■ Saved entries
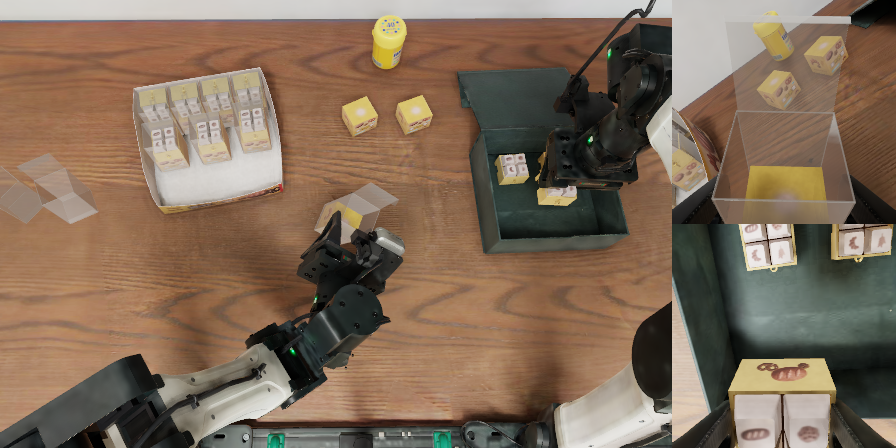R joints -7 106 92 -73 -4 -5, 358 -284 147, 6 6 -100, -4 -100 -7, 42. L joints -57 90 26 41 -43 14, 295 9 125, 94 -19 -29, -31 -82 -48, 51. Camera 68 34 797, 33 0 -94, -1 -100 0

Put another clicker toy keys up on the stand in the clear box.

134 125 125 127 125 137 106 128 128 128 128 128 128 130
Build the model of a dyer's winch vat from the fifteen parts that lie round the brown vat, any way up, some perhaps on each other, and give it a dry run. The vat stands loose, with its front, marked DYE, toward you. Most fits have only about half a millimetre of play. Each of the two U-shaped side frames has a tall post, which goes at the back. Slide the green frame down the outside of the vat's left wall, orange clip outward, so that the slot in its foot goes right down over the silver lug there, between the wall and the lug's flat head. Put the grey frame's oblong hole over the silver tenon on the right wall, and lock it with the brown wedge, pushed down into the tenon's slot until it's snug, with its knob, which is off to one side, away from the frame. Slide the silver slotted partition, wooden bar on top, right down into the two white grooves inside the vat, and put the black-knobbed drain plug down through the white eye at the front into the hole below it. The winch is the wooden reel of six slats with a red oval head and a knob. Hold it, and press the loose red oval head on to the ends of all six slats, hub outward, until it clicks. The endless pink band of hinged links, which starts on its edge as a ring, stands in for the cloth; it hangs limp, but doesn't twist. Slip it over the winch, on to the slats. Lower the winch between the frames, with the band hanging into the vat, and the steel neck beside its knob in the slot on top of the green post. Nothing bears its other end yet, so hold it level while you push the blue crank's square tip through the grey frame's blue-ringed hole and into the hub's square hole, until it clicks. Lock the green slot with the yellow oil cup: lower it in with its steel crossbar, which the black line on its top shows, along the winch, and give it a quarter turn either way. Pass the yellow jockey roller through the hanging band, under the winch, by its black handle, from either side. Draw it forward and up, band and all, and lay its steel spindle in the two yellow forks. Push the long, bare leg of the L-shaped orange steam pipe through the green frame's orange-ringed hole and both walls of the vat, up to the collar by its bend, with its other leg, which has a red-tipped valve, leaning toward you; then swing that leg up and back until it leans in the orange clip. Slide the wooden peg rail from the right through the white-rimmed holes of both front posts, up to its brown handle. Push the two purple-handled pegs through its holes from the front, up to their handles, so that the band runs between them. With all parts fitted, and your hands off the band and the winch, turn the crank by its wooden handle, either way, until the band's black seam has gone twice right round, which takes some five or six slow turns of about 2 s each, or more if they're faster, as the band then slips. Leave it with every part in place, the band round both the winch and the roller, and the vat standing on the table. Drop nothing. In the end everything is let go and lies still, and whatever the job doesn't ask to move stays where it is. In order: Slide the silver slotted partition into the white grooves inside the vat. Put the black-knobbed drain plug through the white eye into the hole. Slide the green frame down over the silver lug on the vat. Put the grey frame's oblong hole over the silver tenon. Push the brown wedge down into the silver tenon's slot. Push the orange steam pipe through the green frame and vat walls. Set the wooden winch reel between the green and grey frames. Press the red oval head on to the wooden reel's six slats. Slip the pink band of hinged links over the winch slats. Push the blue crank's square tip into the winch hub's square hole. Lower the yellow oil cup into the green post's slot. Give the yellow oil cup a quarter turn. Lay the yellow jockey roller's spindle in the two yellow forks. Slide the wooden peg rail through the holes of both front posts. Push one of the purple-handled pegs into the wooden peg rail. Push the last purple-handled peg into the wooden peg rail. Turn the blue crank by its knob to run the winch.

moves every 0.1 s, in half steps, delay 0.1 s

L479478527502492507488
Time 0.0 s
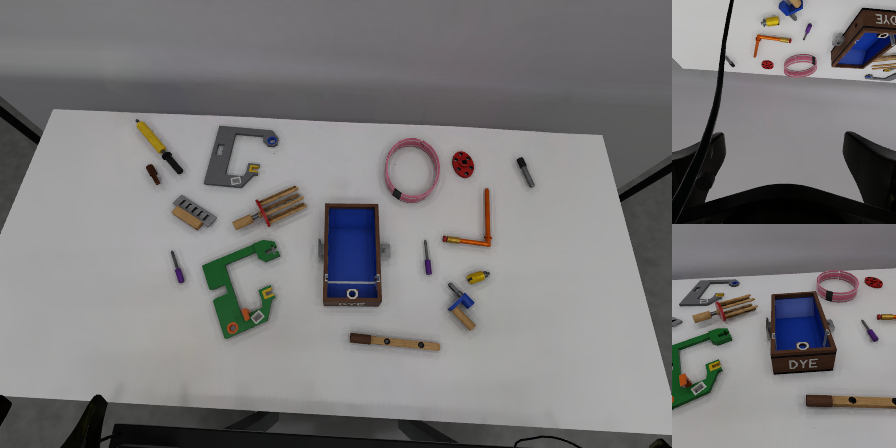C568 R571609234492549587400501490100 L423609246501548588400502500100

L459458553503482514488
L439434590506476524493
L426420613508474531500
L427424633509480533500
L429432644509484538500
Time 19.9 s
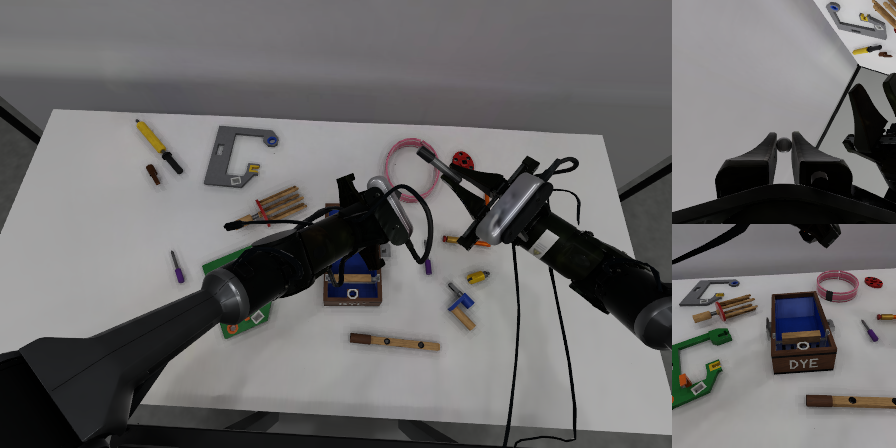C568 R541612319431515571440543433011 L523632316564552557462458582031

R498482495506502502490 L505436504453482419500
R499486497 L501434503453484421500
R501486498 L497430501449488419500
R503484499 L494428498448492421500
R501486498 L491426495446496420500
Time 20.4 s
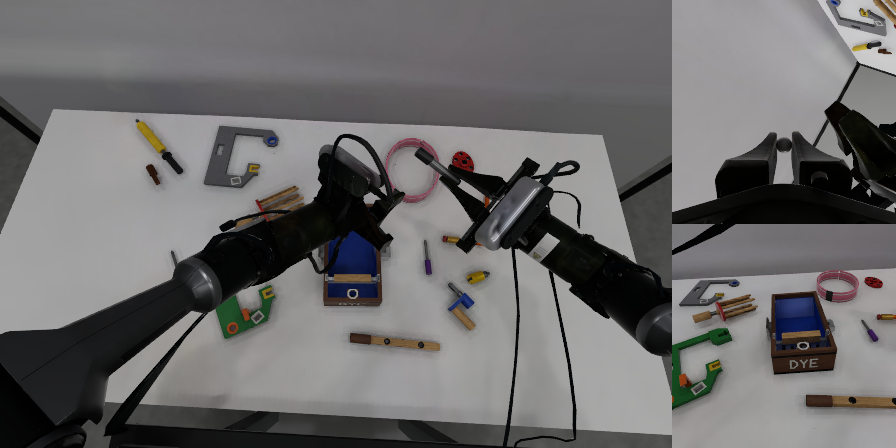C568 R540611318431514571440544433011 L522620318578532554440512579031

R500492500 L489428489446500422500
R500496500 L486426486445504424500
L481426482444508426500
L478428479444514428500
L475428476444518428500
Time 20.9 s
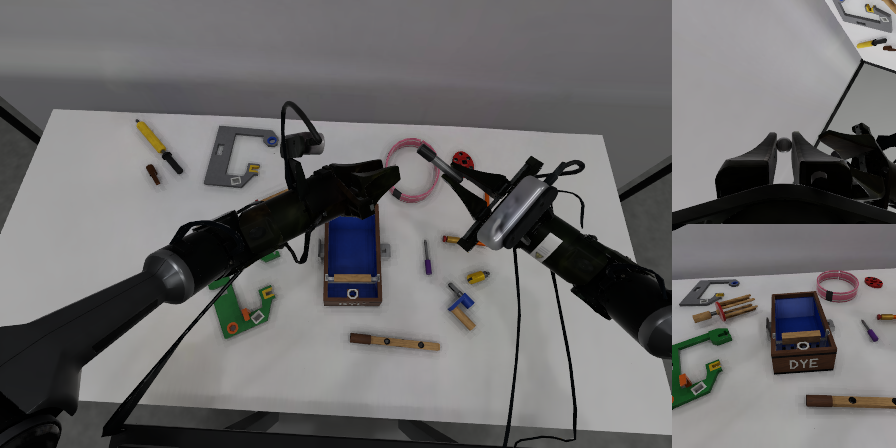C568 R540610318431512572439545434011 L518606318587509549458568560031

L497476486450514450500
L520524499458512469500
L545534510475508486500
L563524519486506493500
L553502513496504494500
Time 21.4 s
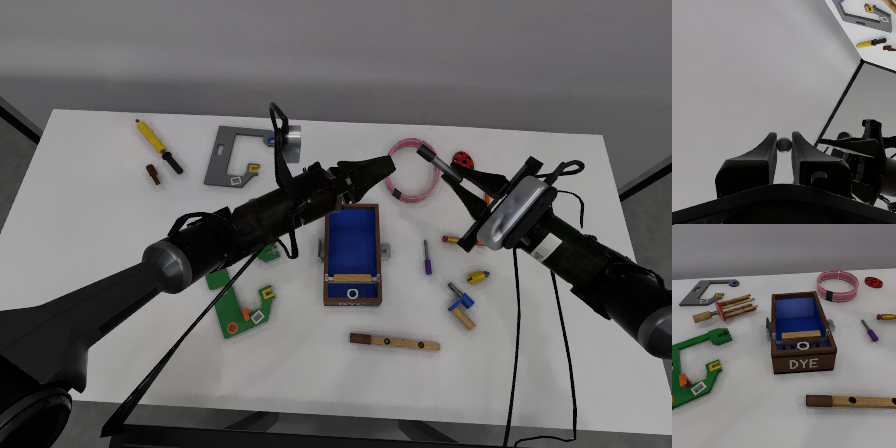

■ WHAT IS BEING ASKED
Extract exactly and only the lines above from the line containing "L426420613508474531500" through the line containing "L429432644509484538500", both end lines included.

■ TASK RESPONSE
L426420613508474531500
L427424633509480533500
L429432644509484538500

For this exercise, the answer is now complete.